Which solution will meet these requirements with the LEAST operational overhead?
- A . Create new Lambda function versions and aliases for the development, testing, and production accounts. After successful testing, update the production alias to point to the function version. Roll back to the most recent stable version if issues are discovered.
- B . Deploy the Lambda function separately to the development, testing, and production accounts after testing the function in each environment.
- C . Use Lambda layers to separate the code and libraries for each AWS account and deploy the function with different layers.
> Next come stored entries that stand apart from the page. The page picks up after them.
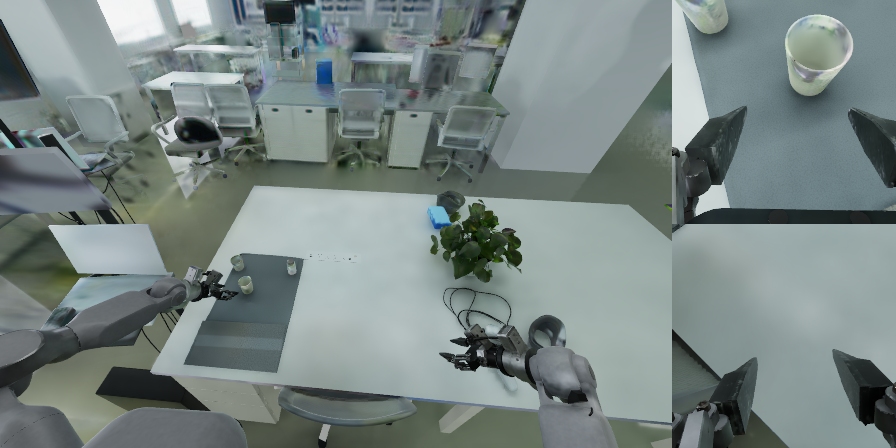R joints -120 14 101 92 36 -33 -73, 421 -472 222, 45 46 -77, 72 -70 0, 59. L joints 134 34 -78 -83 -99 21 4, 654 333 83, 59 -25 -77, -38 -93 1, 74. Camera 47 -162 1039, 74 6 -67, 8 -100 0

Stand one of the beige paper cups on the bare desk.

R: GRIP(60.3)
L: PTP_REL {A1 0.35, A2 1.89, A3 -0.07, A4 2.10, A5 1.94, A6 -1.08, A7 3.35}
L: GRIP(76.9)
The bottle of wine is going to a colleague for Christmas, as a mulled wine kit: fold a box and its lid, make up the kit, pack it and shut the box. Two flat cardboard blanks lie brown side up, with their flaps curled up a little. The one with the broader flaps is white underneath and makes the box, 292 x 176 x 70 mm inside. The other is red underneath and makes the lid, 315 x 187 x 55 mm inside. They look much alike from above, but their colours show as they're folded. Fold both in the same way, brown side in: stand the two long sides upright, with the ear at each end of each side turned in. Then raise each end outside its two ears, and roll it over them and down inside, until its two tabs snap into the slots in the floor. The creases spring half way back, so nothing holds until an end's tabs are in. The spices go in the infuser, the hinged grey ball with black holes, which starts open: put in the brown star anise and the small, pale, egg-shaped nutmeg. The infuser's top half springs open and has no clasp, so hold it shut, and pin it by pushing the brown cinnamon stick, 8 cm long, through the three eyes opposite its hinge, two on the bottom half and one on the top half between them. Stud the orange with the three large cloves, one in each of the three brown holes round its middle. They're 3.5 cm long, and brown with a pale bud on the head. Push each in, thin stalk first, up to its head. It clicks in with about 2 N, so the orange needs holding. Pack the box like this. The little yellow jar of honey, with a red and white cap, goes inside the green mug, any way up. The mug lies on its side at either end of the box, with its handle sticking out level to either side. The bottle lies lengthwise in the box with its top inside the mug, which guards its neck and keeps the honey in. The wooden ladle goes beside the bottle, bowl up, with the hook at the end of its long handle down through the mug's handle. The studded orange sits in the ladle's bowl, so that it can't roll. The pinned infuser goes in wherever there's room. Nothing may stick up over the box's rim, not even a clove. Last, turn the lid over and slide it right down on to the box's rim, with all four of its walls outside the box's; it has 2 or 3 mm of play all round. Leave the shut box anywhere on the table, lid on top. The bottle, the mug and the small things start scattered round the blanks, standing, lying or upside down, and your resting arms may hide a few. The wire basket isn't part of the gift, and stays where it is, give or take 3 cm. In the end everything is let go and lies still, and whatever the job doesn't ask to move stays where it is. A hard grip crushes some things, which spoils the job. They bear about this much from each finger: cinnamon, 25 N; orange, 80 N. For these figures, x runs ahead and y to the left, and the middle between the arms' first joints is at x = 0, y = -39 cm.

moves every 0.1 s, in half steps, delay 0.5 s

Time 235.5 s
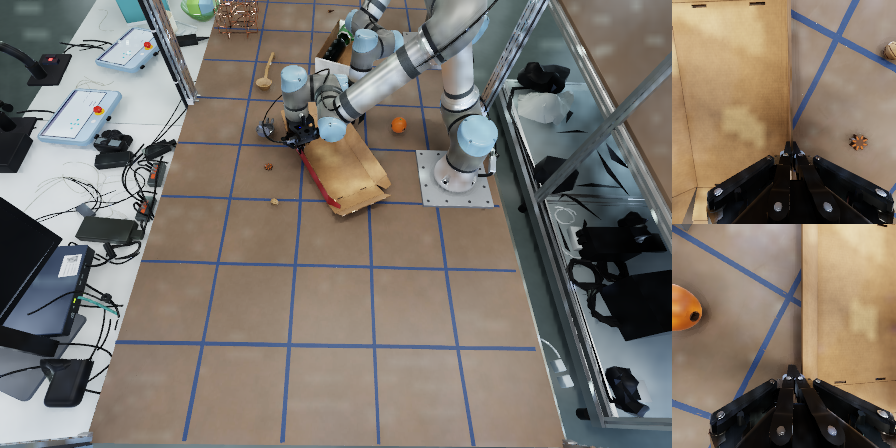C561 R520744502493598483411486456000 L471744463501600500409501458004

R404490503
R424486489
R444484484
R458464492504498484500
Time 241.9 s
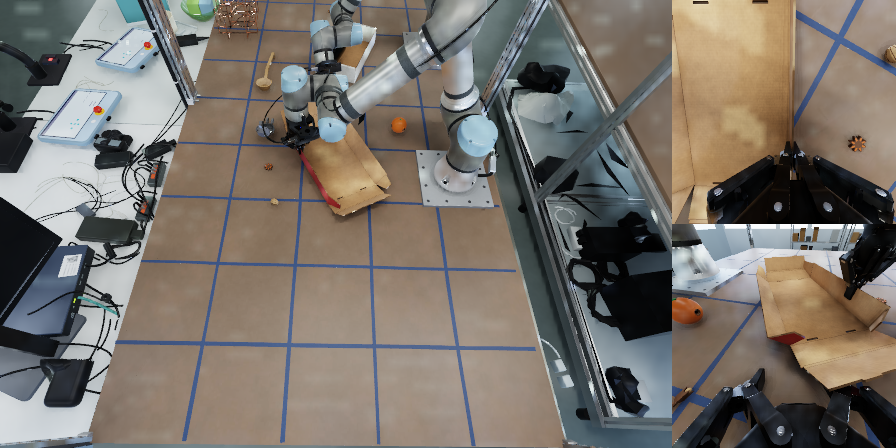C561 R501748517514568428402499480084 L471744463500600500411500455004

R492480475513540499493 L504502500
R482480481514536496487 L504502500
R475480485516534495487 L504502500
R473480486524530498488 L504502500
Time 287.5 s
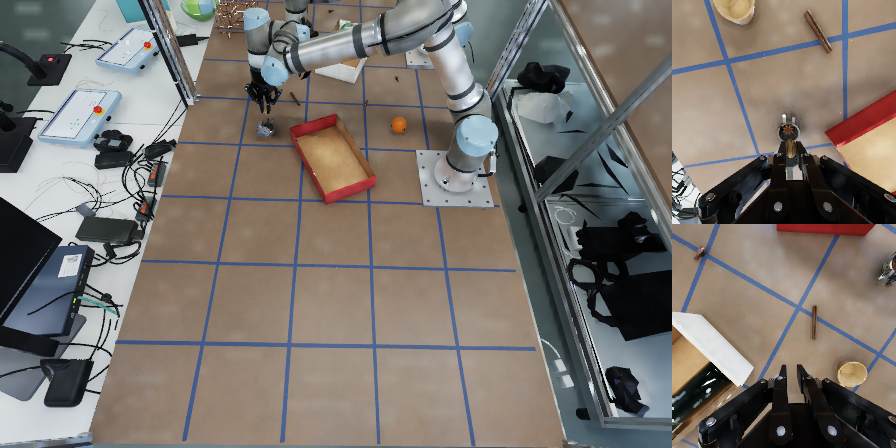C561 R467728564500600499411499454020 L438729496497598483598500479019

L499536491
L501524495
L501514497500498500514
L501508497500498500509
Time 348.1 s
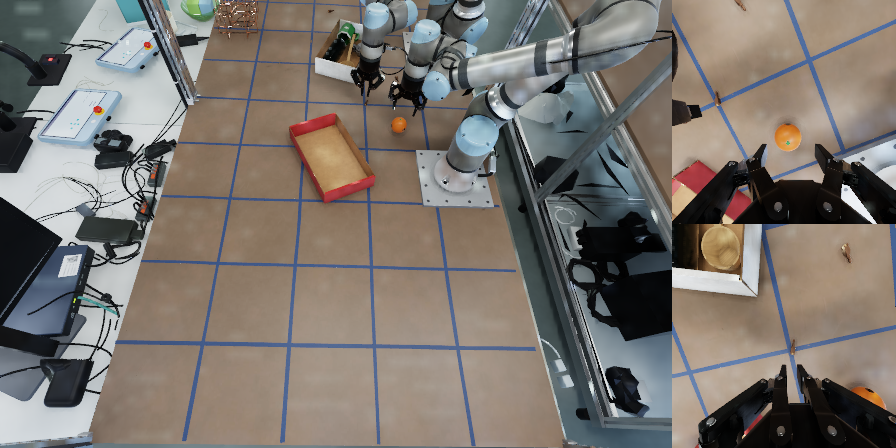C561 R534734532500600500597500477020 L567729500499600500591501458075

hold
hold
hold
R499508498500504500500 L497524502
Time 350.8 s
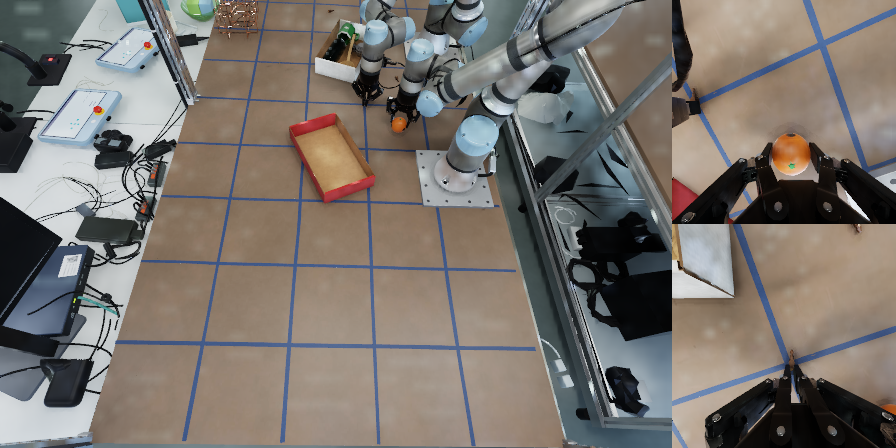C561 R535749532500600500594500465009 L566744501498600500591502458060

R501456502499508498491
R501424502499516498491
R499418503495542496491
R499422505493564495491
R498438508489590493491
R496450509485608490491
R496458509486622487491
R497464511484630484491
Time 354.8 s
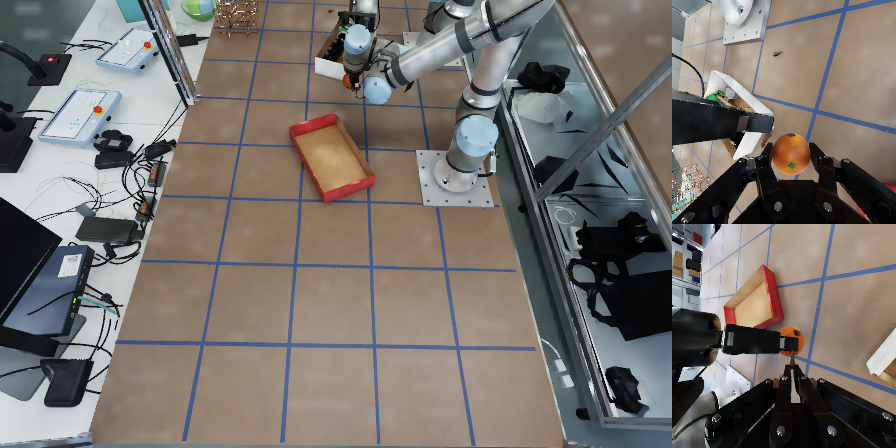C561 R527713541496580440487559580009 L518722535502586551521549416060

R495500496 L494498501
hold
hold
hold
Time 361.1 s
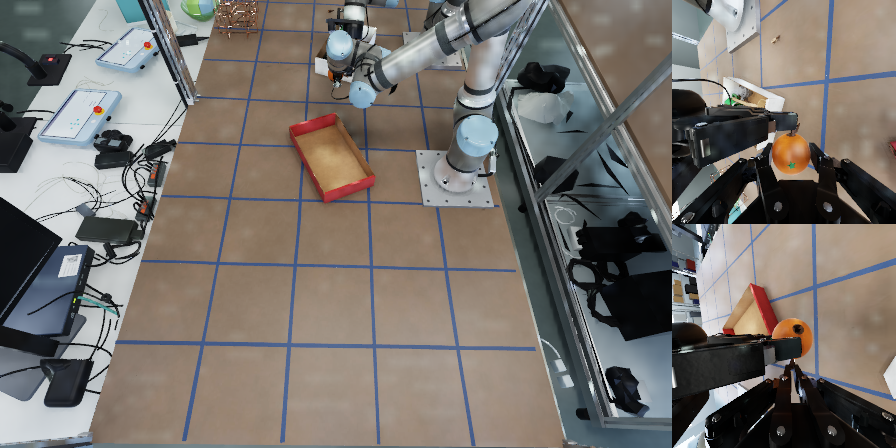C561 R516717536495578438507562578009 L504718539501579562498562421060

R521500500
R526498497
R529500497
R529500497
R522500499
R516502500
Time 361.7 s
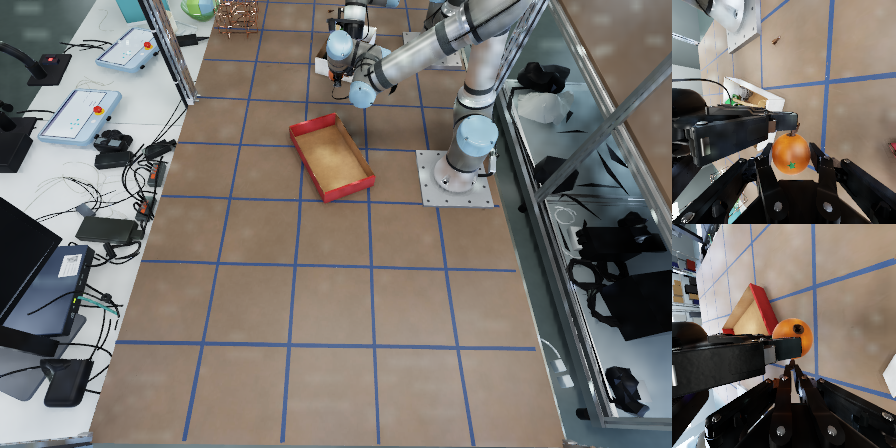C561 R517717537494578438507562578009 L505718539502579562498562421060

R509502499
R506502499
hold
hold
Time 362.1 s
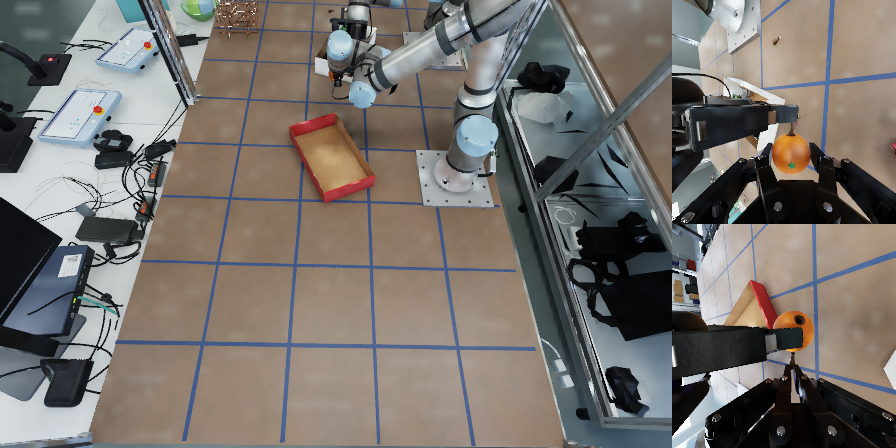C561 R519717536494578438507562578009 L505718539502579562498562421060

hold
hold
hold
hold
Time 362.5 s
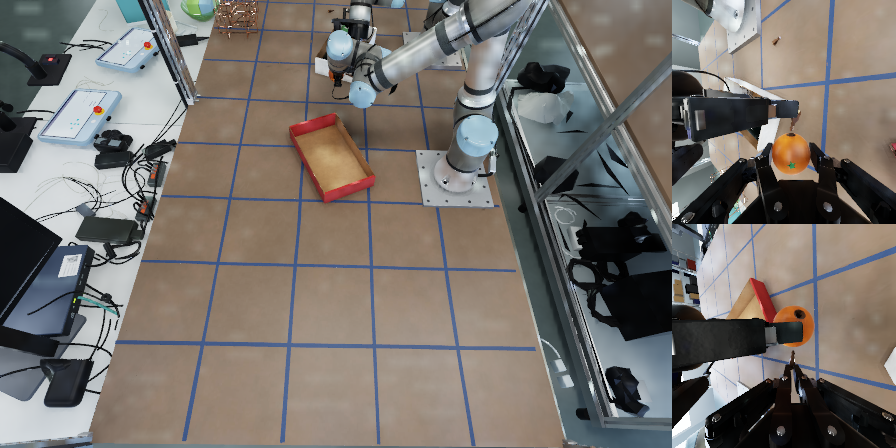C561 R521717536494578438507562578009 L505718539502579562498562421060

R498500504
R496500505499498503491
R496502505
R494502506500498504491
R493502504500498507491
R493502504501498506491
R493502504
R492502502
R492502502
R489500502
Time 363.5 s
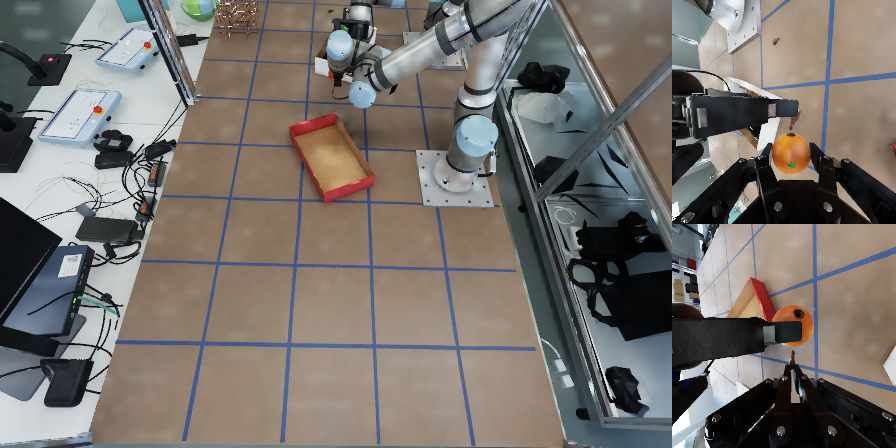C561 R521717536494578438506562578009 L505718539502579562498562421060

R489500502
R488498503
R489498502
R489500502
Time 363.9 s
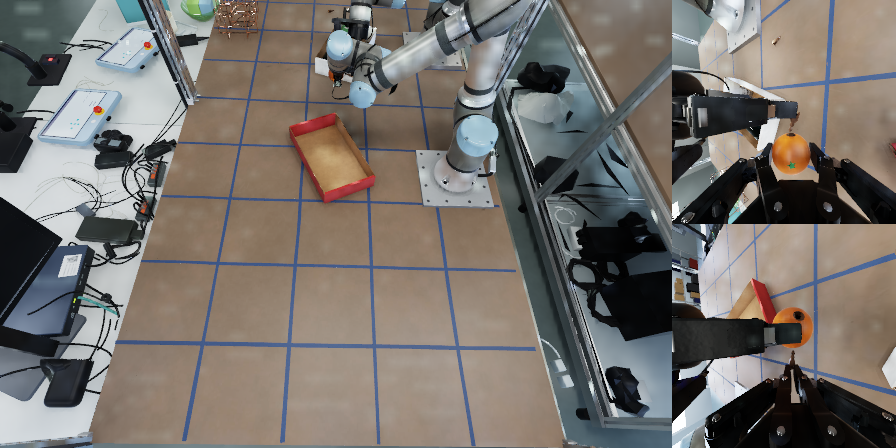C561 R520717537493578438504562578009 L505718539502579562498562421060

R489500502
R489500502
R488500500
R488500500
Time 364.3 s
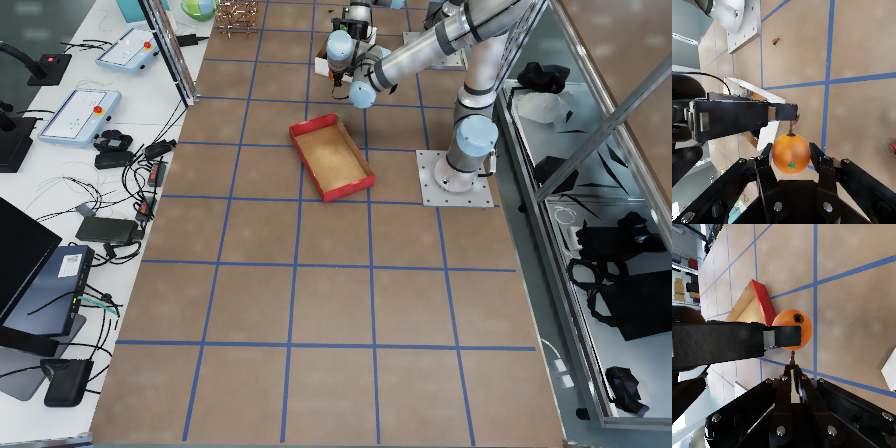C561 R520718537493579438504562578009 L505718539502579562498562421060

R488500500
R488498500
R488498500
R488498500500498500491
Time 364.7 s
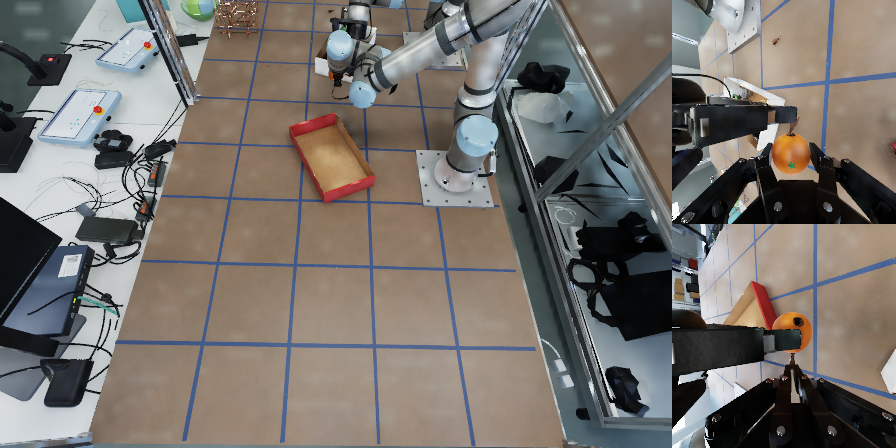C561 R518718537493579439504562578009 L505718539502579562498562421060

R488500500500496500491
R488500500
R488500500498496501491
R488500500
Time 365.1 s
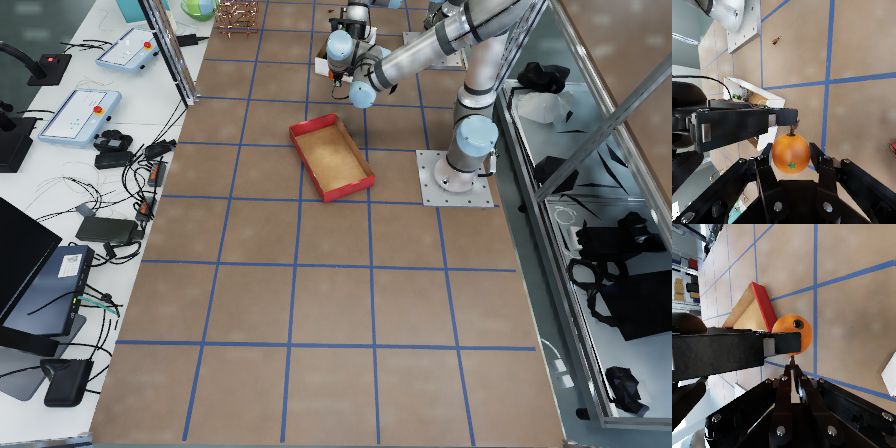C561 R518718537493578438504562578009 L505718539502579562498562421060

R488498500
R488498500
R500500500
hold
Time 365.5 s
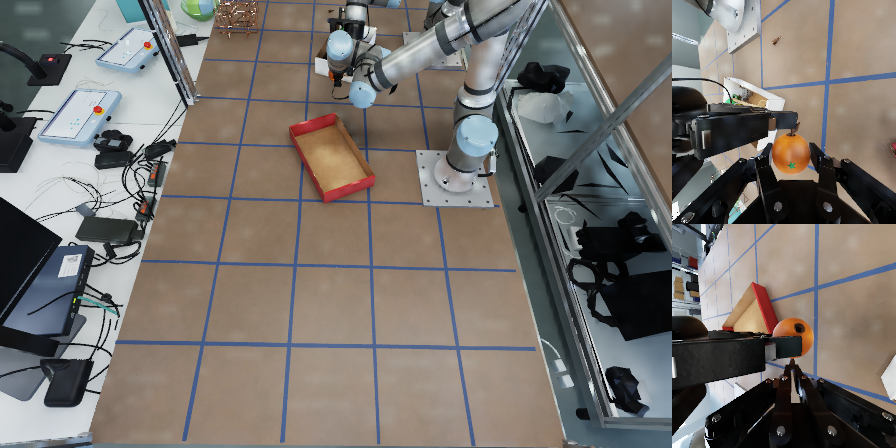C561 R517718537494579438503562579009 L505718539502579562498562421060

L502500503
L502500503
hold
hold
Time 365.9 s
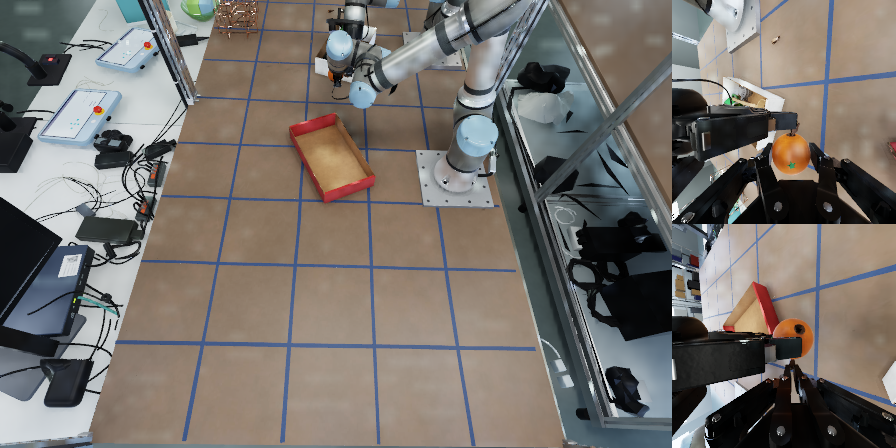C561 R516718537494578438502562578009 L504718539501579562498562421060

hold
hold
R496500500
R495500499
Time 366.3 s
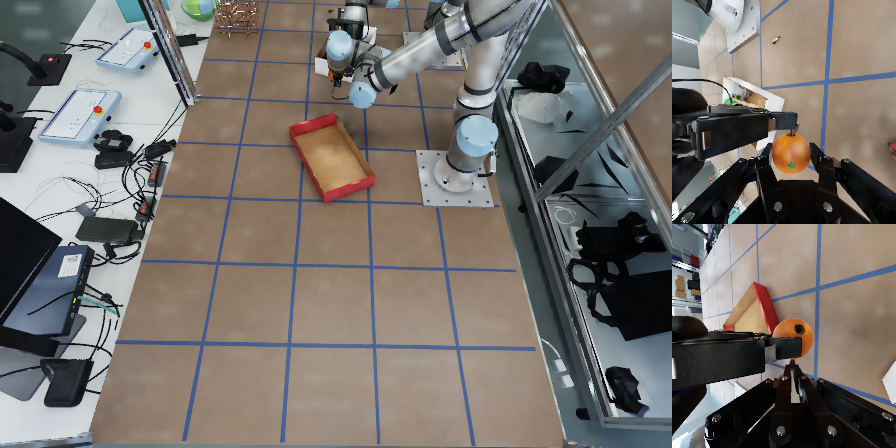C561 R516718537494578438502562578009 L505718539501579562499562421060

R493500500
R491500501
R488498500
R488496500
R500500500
- D . Use environment variables to differentiate development, testing, and production behavior.
A
Explanation:
AWS Lambda versions and aliases are designed specifically to support safe deployments, testing, and rollback. A Lambda version is immutable, meaning its code and configuration cannot change once published. Aliases act as pointers to specific versions and can be updated instantly.
AWS documentation recommends using aliases to manage environments such as dev, test, and prod. Each environment can reference a specific Lambda version, allowing the same function codebase to be promoted across accounts with confidence. If a defect is detected in production, the alias can be quickly repointed to a previously known good version, enabling an immediate rollback without redeployment.
Options B, C, and D introduce higher operational overhead or do not provide safe rollback. Deploying separately increases risk and management effort. Lambda layers are not intended for environment promotion. Environment variables do not protect against faulty code deployments.
Therefore, using Lambda versions and aliases is the most efficient and AWS-recommended solution.